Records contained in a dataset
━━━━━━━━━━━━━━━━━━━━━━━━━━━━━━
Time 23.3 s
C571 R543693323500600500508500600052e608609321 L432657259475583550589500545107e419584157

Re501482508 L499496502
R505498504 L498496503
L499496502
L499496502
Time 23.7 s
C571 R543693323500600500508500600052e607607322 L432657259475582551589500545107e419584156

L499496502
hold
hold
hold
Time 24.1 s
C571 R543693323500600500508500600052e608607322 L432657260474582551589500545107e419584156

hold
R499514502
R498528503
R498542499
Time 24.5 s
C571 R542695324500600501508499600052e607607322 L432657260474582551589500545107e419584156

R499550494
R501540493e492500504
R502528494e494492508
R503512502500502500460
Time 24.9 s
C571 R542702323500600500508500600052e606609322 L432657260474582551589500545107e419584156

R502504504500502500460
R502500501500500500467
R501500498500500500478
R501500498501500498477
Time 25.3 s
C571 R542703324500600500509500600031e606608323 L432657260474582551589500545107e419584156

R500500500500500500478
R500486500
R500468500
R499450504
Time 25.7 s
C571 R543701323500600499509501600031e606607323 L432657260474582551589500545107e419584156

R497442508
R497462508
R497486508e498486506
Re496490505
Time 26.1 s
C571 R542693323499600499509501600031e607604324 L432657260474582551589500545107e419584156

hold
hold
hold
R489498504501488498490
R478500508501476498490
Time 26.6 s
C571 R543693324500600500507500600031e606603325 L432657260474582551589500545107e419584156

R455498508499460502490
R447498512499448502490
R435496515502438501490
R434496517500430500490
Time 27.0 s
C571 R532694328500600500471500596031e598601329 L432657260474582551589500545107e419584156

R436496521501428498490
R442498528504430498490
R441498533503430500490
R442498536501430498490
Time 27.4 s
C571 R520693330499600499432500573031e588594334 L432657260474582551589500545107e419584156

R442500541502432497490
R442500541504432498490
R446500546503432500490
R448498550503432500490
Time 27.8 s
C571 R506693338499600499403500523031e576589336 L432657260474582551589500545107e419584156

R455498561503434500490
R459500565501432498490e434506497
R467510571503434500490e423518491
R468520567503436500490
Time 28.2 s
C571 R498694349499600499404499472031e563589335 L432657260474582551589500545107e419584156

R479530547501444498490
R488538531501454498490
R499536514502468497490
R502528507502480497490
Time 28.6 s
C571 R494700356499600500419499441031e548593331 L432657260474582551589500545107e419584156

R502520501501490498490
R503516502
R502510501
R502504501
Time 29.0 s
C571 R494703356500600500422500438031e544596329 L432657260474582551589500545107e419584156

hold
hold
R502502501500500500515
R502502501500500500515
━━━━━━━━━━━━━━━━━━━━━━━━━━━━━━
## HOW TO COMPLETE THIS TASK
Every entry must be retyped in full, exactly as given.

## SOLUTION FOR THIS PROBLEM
Time 23.3 s
C571 R543693323500600500508500600052e608609321 L432657259475583550589500545107e419584157

Re501482508 L499496502
R505498504 L498496503
L499496502
L499496502
Time 23.7 s
C571 R543693323500600500508500600052e607607322 L432657259475582551589500545107e419584156

L499496502
hold
hold
hold
Time 24.1 s
C571 R543693323500600500508500600052e608607322 L432657260474582551589500545107e419584156

hold
R499514502
R498528503
R498542499
Time 24.5 s
C571 R542695324500600501508499600052e607607322 L432657260474582551589500545107e419584156

R499550494
R501540493e492500504
R502528494e494492508
R503512502500502500460
Time 24.9 s
C571 R542702323500600500508500600052e606609322 L432657260474582551589500545107e419584156

R502504504500502500460
R502500501500500500467
R501500498500500500478
R501500498501500498477
Time 25.3 s
C571 R542703324500600500509500600031e606608323 L432657260474582551589500545107e419584156

R500500500500500500478
R500486500
R500468500
R499450504
Time 25.7 s
C571 R543701323500600499509501600031e606607323 L432657260474582551589500545107e419584156

R497442508
R497462508
R497486508e498486506
Re496490505
Time 26.1 s
C571 R542693323499600499509501600031e607604324 L432657260474582551589500545107e419584156

hold
hold
hold
R489498504501488498490
R478500508501476498490
Time 26.6 s
C571 R543693324500600500507500600031e606603325 L432657260474582551589500545107e419584156

R455498508499460502490
R447498512499448502490
R435496515502438501490
R434496517500430500490
Time 27.0 s
C571 R532694328500600500471500596031e598601329 L432657260474582551589500545107e419584156

R436496521501428498490
R442498528504430498490
R441498533503430500490
R442498536501430498490
Time 27.4 s
C571 R520693330499600499432500573031e588594334 L432657260474582551589500545107e419584156

R442500541502432497490
R442500541504432498490
R446500546503432500490
R448498550503432500490
Time 27.8 s
C571 R506693338499600499403500523031e576589336 L432657260474582551589500545107e419584156

R455498561503434500490
R459500565501432498490e434506497
R467510571503434500490e423518491
R468520567503436500490
Time 28.2 s
C571 R498694349499600499404499472031e563589335 L432657260474582551589500545107e419584156

R479530547501444498490
R488538531501454498490
R499536514502468497490
R502528507502480497490
Time 28.6 s
C571 R494700356499600500419499441031e548593331 L432657260474582551589500545107e419584156

R502520501501490498490
R503516502
R502510501
R502504501
Time 29.0 s
C571 R494703356500600500422500438031e544596329 L432657260474582551589500545107e419584156

hold
hold
R502502501500500500515
R502502501500500500515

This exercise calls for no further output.